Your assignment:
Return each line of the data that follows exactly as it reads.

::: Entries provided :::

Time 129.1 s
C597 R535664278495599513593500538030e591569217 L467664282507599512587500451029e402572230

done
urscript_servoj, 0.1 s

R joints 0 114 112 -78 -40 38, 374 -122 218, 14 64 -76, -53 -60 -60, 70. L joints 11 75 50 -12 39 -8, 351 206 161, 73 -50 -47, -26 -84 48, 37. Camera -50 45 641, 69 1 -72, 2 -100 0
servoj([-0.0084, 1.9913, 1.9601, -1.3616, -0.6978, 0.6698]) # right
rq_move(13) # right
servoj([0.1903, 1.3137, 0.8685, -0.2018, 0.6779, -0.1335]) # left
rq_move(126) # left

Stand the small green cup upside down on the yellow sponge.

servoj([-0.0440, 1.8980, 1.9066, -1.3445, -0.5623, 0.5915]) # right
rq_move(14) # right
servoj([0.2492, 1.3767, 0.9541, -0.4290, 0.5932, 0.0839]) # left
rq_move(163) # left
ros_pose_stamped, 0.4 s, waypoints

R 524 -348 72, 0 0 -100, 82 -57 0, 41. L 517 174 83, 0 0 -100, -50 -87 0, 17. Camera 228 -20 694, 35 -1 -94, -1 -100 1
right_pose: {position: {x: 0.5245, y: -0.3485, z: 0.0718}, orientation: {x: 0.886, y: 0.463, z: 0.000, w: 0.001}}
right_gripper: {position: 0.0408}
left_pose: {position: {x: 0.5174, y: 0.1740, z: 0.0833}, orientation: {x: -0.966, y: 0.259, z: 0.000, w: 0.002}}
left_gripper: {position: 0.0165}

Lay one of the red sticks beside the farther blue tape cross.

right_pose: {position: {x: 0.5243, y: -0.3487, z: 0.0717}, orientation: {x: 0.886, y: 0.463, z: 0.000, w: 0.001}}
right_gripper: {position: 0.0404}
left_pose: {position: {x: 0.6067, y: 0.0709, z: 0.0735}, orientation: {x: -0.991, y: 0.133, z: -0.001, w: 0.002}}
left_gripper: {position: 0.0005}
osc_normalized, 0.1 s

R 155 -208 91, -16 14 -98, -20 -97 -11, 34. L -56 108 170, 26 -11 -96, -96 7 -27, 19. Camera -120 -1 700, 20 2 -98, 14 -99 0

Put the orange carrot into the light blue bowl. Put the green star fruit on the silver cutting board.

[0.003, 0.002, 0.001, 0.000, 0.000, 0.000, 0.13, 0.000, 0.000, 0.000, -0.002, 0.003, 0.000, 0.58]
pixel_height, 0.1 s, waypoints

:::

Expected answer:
Time 129.1 s
C597 R535664278495599513593500538030e591569217 L467664282507599512587500451029e402572230

done
urscript_servoj, 0.1 s

R joints 0 114 112 -78 -40 38, 374 -122 218, 14 64 -76, -53 -60 -60, 70. L joints 11 75 50 -12 39 -8, 351 206 161, 73 -50 -47, -26 -84 48, 37. Camera -50 45 641, 69 1 -72, 2 -100 0
servoj([-0.0084, 1.9913, 1.9601, -1.3616, -0.6978, 0.6698]) # right
rq_move(13) # right
servoj([0.1903, 1.3137, 0.8685, -0.2018, 0.6779, -0.1335]) # left
rq_move(126) # left

Stand the small green cup upside down on the yellow sponge.

servoj([-0.0440, 1.8980, 1.9066, -1.3445, -0.5623, 0.5915]) # right
rq_move(14) # right
servoj([0.2492, 1.3767, 0.9541, -0.4290, 0.5932, 0.0839]) # left
rq_move(163) # left
ros_pose_stamped, 0.4 s, waypoints

R 524 -348 72, 0 0 -100, 82 -57 0, 41. L 517 174 83, 0 0 -100, -50 -87 0, 17. Camera 228 -20 694, 35 -1 -94, -1 -100 1
right_pose: {position: {x: 0.5245, y: -0.3485, z: 0.0718}, orientation: {x: 0.886, y: 0.463, z: 0.000, w: 0.001}}
right_gripper: {position: 0.0408}
left_pose: {position: {x: 0.5174, y: 0.1740, z: 0.0833}, orientation: {x: -0.966, y: 0.259, z: 0.000, w: 0.002}}
left_gripper: {position: 0.0165}

Lay one of the red sticks beside the farther blue tape cross.

right_pose: {position: {x: 0.5243, y: -0.3487, z: 0.0717}, orientation: {x: 0.886, y: 0.463, z: 0.000, w: 0.001}}
right_gripper: {position: 0.0404}
left_pose: {position: {x: 0.6067, y: 0.0709, z: 0.0735}, orientation: {x: -0.991, y: 0.133, z: -0.001, w: 0.002}}
left_gripper: {position: 0.0005}
osc_normalized, 0.1 s

R 155 -208 91, -16 14 -98, -20 -97 -11, 34. L -56 108 170, 26 -11 -96, -96 7 -27, 19. Camera -120 -1 700, 20 2 -98, 14 -99 0

Put the orange carrot into the light blue bowl. Put the green star fruit on the silver cutting board.

[0.003, 0.002, 0.001, 0.000, 0.000, 0.000, 0.13, 0.000, 0.000, 0.000, -0.002, 0.003, 0.000, 0.58]
pixel_height, 0.1 s, waypoints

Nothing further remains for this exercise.